ComponentSupported versions
vLLM> v0.7.0 (v0 and v1 engines)
Triton with vLLM backendOfficial image versions > v25.10
Workload typesDeployments, StatefulSets, Argo Rollouts, COGs

GitOps Support

vLLM automation can be configured through GitOps using workload annotations, AutomatedNamespace (ANS), and ClusterAutomation Helm values.

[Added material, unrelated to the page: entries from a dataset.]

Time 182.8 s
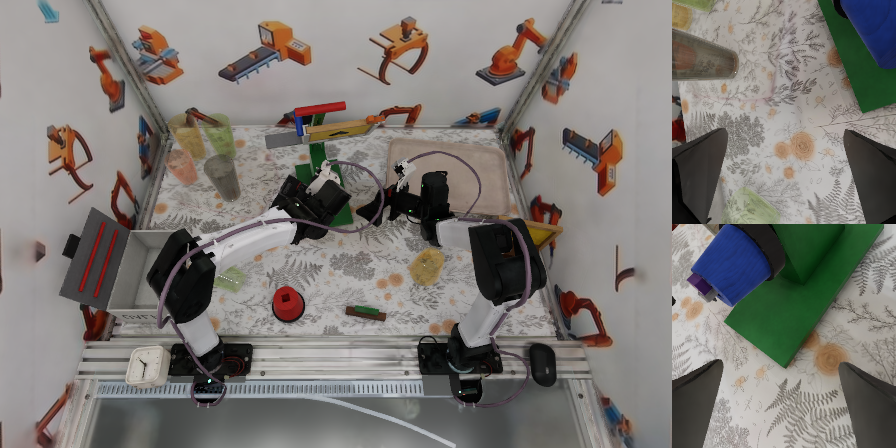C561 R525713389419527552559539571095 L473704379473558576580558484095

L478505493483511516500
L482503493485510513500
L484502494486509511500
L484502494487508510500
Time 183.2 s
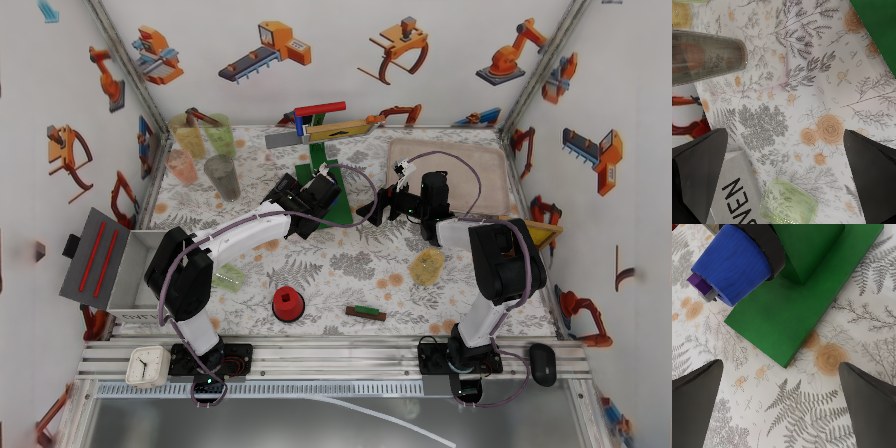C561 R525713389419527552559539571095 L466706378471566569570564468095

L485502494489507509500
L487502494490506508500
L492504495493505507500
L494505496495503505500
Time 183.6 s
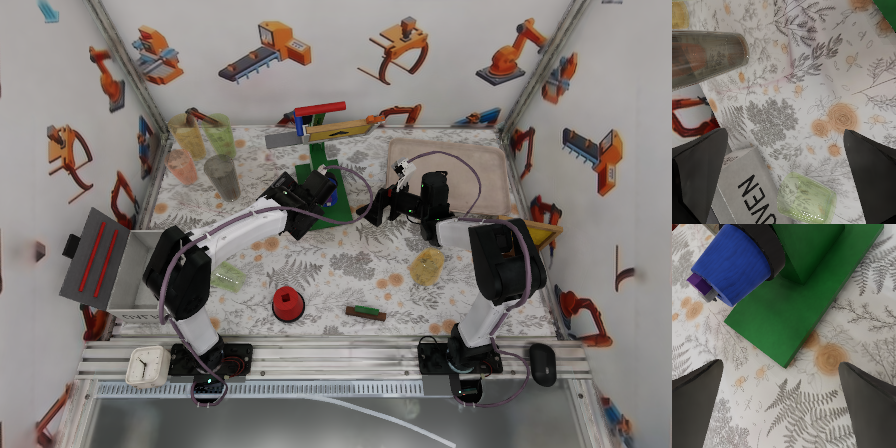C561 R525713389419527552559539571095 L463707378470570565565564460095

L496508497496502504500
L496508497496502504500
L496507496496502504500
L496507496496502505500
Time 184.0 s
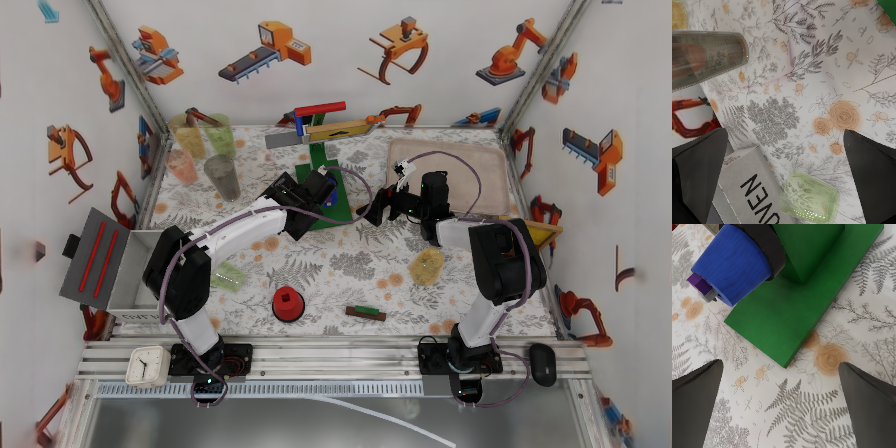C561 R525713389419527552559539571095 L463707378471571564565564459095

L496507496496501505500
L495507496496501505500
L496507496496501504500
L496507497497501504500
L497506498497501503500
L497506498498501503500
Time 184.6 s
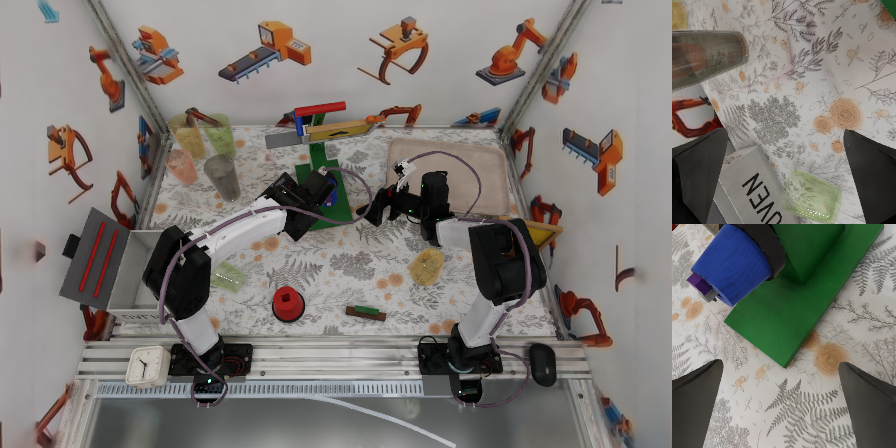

Cluster-wide injection — A cluster-level toggle (vllm.observability.enabled, also configurable via Helm values) controls whether ScaleOps collects real GPU memory usage data from vLLM pods. When enabled, ScaleOps begins collecting real memory usage data across all detected vLLM workloads. Plugin injection can also be disabled per-workload via annotation (equivalent to “Exclude from vLLM observability” in the UI).

Workload annotations:

AnnotationTypeDescription
scaleops.sh/default-vllm-autobooleanEnable or disable vLLM automation for the workload
scaleops.sh/default-vllm-policystringAssign a vLLM policy to the workload

AutomatedNamespace fields:

FieldTypeDescription
vllmOptimizebooleanEnable or disable vLLM optimization for all workloads in the namespace
defaultVllmPolicystringSet the default vLLM policy for the namespace

ClusterAutomation Helm fields (see Helm reference):

FieldTypeDescription
clusterAutomation.vllm.optimizebooleanEnable or disable vLLM automation cluster-wide
clusterAutomation.vllm.defaultPolicystringSet the default vLLM policy cluster-wide

vLLM Policy

A dedicated vLLM Policy controls the optimization behavior per workload:

ParameterDescription
Observation windowTime window used for history-based recommendations (default: 2 days)
Window coverageMinimum data coverage required within the observation window
PercentileUsage percentile to base the recommendation on: 100%, 99%, 95%, 90%, 85%, or 80%
Automation optimization strategyControls when recommendations are applied: upon pod creation only, or ongoing (also restarts running pods when the allocation gap is significant)

Dashboard

vLLM Workloads Overview

Navigate to GPU Rightsizing → vLLM Workloads in the left sidebar for a full view of all vLLM workloads. The page includes:

  • Cost summary — total monthly GPU cost and percentage of wasted spend
  • Over-provisioned workloads — count of workloads with optimization opportunities
  • Automation status — pie chart showing automated vs. un-automated workloads, with an Automate All action
  • GPU Memory over time — aggregated 7-day and 30-day chart showing real usage, optimized memory usage, waste, request, and allocatable
  • Workloads table — per-workload breakdown with savings available, GPU compute and memory requests, vLLM memory usage (real vs. optimized), replicas, assigned policy, and automation toggle

vLLM Workloads Overview

Workload Overview — vLLM Tab

The workload overview page includes a vLLM tab for any vLLM workload. This tab shows:

  • GPU Memory and real vLLM usage over time — real memory usage, optimized memory usage, current request, and original request

vLLM Workload Overview tab